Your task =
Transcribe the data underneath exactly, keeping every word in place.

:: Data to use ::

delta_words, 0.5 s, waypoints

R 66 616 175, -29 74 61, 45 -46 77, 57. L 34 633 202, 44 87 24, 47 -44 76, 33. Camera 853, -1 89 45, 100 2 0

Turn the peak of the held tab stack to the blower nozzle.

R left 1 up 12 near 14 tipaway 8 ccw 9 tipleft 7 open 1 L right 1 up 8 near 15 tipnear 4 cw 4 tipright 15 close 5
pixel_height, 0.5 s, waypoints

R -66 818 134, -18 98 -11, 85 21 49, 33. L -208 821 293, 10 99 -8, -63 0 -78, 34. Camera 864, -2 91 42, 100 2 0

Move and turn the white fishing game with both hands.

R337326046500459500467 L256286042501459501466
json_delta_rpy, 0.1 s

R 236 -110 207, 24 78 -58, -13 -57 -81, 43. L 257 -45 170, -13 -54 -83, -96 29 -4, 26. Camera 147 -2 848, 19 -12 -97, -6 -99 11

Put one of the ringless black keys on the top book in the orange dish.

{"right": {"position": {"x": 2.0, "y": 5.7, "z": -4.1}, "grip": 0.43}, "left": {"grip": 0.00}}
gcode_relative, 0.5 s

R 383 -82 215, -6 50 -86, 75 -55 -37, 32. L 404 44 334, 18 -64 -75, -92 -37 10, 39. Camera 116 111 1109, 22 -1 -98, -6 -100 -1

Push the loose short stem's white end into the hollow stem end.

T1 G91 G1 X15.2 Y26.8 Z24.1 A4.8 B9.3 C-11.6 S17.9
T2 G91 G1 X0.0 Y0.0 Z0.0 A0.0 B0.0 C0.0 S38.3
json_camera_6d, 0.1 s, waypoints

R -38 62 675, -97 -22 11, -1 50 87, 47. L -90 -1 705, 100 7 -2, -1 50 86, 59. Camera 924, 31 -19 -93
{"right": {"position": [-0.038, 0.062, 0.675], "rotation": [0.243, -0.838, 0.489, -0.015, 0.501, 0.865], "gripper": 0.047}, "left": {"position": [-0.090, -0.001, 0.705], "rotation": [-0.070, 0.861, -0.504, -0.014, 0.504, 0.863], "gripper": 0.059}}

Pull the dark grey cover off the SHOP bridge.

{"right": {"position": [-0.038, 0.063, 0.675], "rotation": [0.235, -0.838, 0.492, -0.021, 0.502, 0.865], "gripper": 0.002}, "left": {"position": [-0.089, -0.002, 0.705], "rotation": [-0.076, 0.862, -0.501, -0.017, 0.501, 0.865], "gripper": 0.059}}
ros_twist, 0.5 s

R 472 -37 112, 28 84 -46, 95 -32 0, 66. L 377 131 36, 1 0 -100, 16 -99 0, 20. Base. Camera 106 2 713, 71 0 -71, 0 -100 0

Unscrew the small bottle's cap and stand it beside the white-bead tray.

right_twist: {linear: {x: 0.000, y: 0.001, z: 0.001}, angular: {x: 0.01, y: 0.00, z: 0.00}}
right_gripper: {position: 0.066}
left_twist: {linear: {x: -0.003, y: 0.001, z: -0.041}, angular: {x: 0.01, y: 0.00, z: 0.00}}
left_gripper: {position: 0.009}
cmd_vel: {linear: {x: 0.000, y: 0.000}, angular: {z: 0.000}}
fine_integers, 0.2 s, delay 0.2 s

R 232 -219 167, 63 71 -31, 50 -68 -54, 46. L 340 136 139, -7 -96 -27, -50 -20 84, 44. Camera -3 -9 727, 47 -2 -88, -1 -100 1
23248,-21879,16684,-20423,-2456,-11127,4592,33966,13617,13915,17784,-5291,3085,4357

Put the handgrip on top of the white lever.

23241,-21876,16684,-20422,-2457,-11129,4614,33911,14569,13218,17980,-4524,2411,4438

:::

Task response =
delta_words, 0.5 s, waypoints

R 66 616 175, -29 74 61, 45 -46 77, 57. L 34 633 202, 44 87 24, 47 -44 76, 33. Camera 853, -1 89 45, 100 2 0

Turn the peak of the held tab stack to the blower nozzle.

R left 1 up 12 near 14 tipaway 8 ccw 9 tipleft 7 open 1 L right 1 up 8 near 15 tipnear 4 cw 4 tipright 15 close 5
pixel_height, 0.5 s, waypoints

R -66 818 134, -18 98 -11, 85 21 49, 33. L -208 821 293, 10 99 -8, -63 0 -78, 34. Camera 864, -2 91 42, 100 2 0

Move and turn the white fishing game with both hands.

R337326046500459500467 L256286042501459501466
json_delta_rpy, 0.1 s

R 236 -110 207, 24 78 -58, -13 -57 -81, 43. L 257 -45 170, -13 -54 -83, -96 29 -4, 26. Camera 147 -2 848, 19 -12 -97, -6 -99 11

Put one of the ringless black keys on the top book in the orange dish.

{"right": {"position": {"x": 2.0, "y": 5.7, "z": -4.1}, "grip": 0.43}, "left": {"grip": 0.00}}
gcode_relative, 0.5 s

R 383 -82 215, -6 50 -86, 75 -55 -37, 32. L 404 44 334, 18 -64 -75, -92 -37 10, 39. Camera 116 111 1109, 22 -1 -98, -6 -100 -1

Push the loose short stem's white end into the hollow stem end.

T1 G91 G1 X15.2 Y26.8 Z24.1 A4.8 B9.3 C-11.6 S17.9
T2 G91 G1 X0.0 Y0.0 Z0.0 A0.0 B0.0 C0.0 S38.3
json_camera_6d, 0.1 s, waypoints

R -38 62 675, -97 -22 11, -1 50 87, 47. L -90 -1 705, 100 7 -2, -1 50 86, 59. Camera 924, 31 -19 -93
{"right": {"position": [-0.038, 0.062, 0.675], "rotation": [0.243, -0.838, 0.489, -0.015, 0.501, 0.865], "gripper": 0.047}, "left": {"position": [-0.090, -0.001, 0.705], "rotation": [-0.070, 0.861, -0.504, -0.014, 0.504, 0.863], "gripper": 0.059}}

Pull the dark grey cover off the SHOP bridge.

{"right": {"position": [-0.038, 0.063, 0.675], "rotation": [0.235, -0.838, 0.492, -0.021, 0.502, 0.865], "gripper": 0.002}, "left": {"position": [-0.089, -0.002, 0.705], "rotation": [-0.076, 0.862, -0.501, -0.017, 0.501, 0.865], "gripper": 0.059}}
ros_twist, 0.5 s

R 472 -37 112, 28 84 -46, 95 -32 0, 66. L 377 131 36, 1 0 -100, 16 -99 0, 20. Base. Camera 106 2 713, 71 0 -71, 0 -100 0

Unscrew the small bottle's cap and stand it beside the white-bead tray.

right_twist: {linear: {x: 0.000, y: 0.001, z: 0.001}, angular: {x: 0.01, y: 0.00, z: 0.00}}
right_gripper: {position: 0.066}
left_twist: {linear: {x: -0.003, y: 0.001, z: -0.041}, angular: {x: 0.01, y: 0.00, z: 0.00}}
left_gripper: {position: 0.009}
cmd_vel: {linear: {x: 0.000, y: 0.000}, angular: {z: 0.000}}
fine_integers, 0.2 s, delay 0.2 s

R 232 -219 167, 63 71 -31, 50 -68 -54, 46. L 340 136 139, -7 -96 -27, -50 -20 84, 44. Camera -3 -9 727, 47 -2 -88, -1 -100 1
23248,-21879,16684,-20423,-2456,-11127,4592,33966,13617,13915,17784,-5291,3085,4357

Put the handgrip on top of the white lever.

23241,-21876,16684,-20422,-2457,-11129,4614,33911,14569,13218,17980,-4524,2411,4438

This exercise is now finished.